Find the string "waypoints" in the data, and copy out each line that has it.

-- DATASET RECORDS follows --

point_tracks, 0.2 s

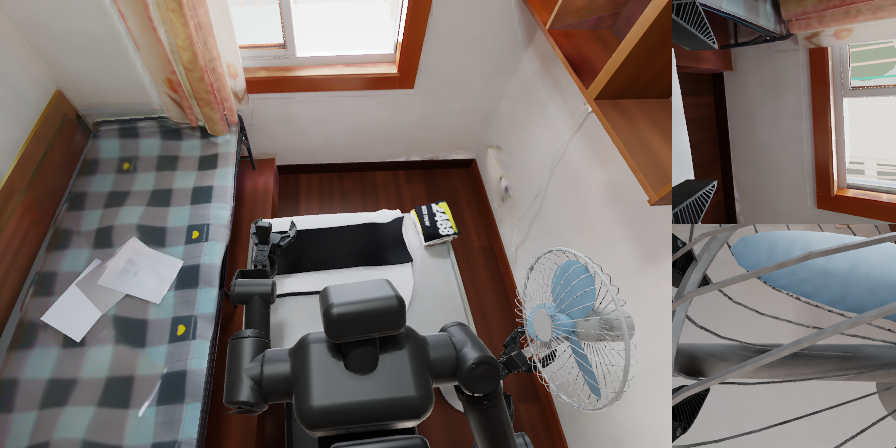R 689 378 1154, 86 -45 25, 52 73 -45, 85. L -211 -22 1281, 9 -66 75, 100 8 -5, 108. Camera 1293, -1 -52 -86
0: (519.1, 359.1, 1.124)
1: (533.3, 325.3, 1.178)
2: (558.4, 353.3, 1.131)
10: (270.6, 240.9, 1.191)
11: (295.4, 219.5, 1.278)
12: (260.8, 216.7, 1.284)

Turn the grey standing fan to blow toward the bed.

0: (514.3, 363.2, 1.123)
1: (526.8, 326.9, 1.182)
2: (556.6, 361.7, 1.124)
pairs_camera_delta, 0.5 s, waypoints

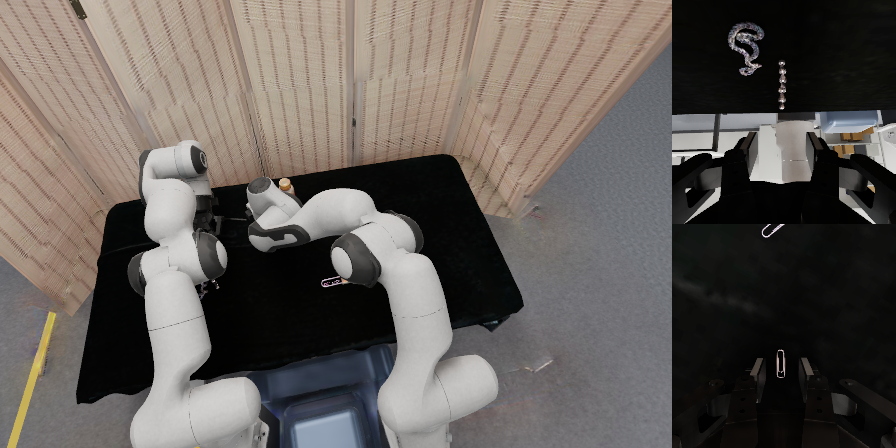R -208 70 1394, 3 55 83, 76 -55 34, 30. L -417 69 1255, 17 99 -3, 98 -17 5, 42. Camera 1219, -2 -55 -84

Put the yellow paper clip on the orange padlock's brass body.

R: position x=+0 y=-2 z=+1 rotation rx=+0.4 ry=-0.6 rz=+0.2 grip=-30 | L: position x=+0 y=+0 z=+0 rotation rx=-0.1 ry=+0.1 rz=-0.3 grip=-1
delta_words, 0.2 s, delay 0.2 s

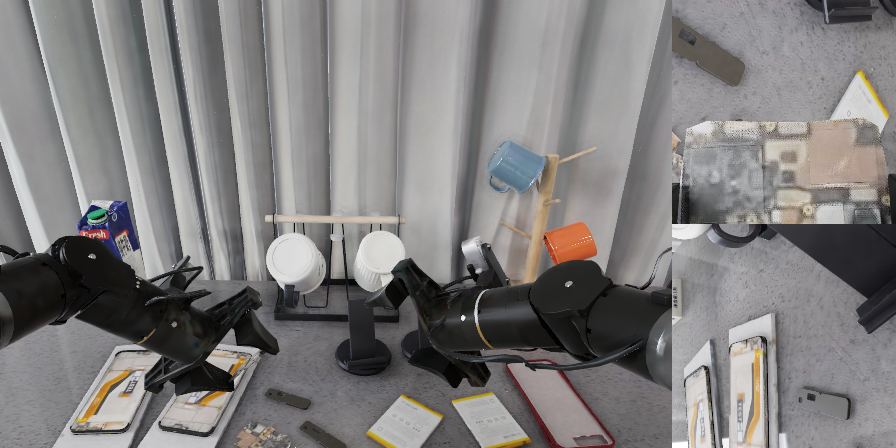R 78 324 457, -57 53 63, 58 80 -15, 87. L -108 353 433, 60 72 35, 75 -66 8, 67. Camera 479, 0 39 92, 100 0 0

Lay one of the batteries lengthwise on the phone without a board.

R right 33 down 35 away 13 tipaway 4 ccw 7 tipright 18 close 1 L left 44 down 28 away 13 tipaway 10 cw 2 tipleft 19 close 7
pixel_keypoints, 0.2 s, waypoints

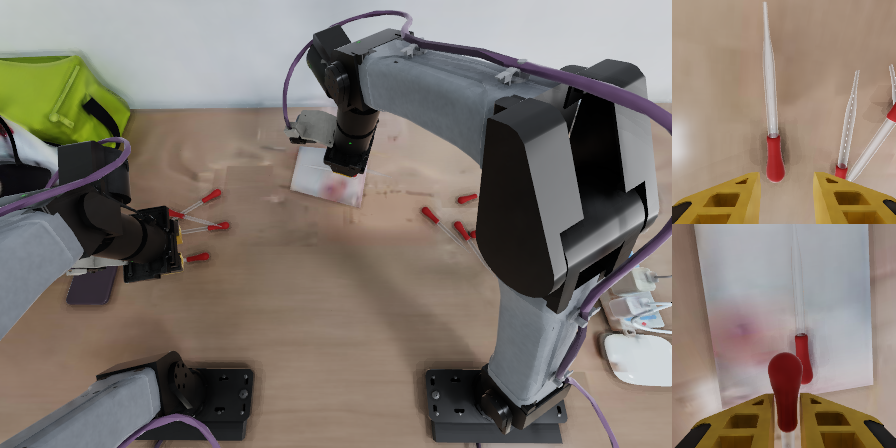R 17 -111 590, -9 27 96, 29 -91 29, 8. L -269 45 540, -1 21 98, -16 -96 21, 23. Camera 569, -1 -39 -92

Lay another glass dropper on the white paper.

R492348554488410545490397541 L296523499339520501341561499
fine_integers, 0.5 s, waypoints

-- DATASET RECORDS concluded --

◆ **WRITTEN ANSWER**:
pairs_camera_delta, 0.5 s, waypoints
pixel_keypoints, 0.2 s, waypoints
fine_integers, 0.5 s, waypoints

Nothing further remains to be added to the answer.